Every move he makes is with such exquisite, slow grace, but his eyes are smoky with eager desire. I take the initiative and curl into his chest to kiss him, wanting him to feel my own urgency, but he changes the flow of the current so subtly, it takes a moment for me to realize he is slowing me, calming me with his mouth, moving me where he wants. I want to melt into him, into the play of his fingers, the feel of his lips, but he holds the space between us.
His mouth leaves mine in a slow disconnect, and agony shoots up my center. He opens his eyes. The corners of his mouth lift in a diffused, sort of blurred smile.
“What do you like, Chrissie?” he whispers and leans down to kiss the inside of my thigh, hidden by my dress.
He hovers over me, watching my shifting emotions as I squirm with need. What do I like? I don’t know. I’ve never done this before. He is so seductive I realize that there isn’t anything I wouldn’t want to do with him.
“Everything,” I breathe and he answers me with a soft, raspy laugh.
Then one of my legs is in his hands. He’s slipping off my shoe, a kiss on the ankle, a gentle return of my flesh to the mattress, and then the other leg, surrounded by his touch, air hitting toes, lips touching ankle.
“You have no idea how beautiful you are,” he says softly. His hands are on my sundress. “Why can’t you see it? Why are you so unaware of your own beauty?”
Cold air surrounds my flesh. My dress is gone. My breath hitches, excitement and fear, knotted-bands running through my senses. I can’t look away from him. He is staring at me naked beneath him, seeing every inch of my flesh, and all I can do is watch him look at me.

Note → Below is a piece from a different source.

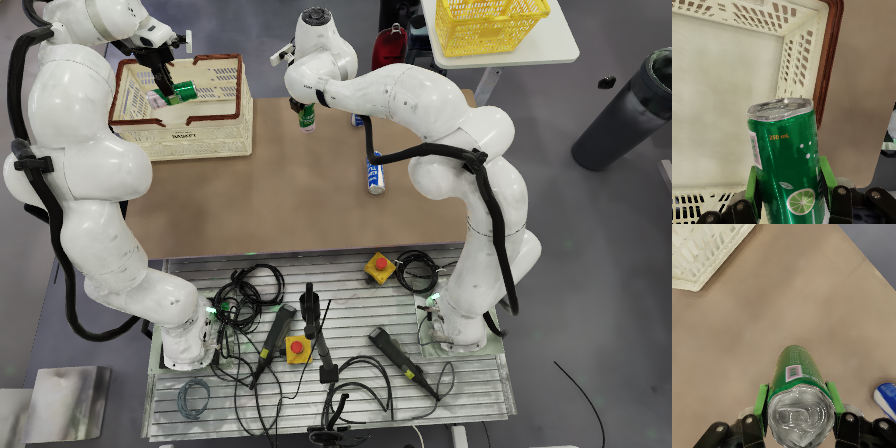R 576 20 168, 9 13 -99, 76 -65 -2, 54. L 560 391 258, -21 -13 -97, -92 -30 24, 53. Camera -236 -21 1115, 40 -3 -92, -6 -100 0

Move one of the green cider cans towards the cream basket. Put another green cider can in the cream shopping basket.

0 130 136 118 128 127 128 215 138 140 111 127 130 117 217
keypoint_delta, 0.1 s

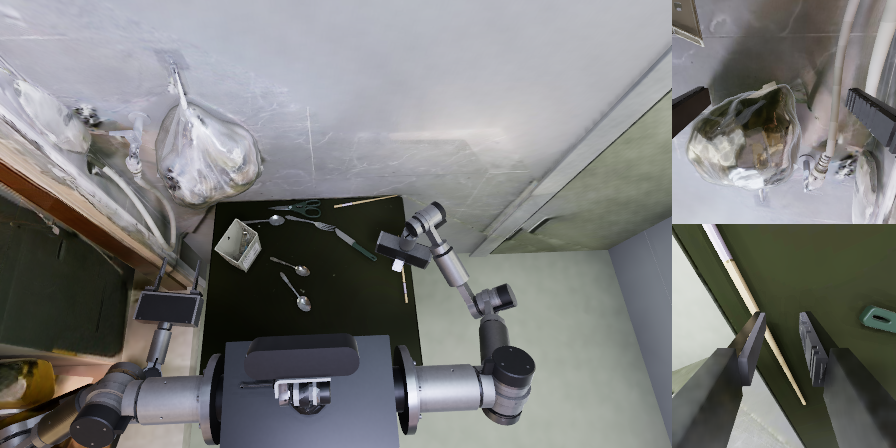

His fingers are fluttering along my thigh, tracing and touching everywhere, and his other hand is on my breasts, and he is kissing me: my mouth, my neck, the rise of my breasts, the swell, the nipple, my belly, my navel. My skin is burning. Every move is patient, deliberate and potent.
Oh…it is getting stronger. It is getting wonderfully worse. I want to touch him. He begins to move slowly up my body with his kisses, and my nipples harden beneath the play of his mouth and fingers. I can feel his breathing, ragged and hard, and yet I’m bathed in that exquisite slowness of his moves. He is drawing me into him.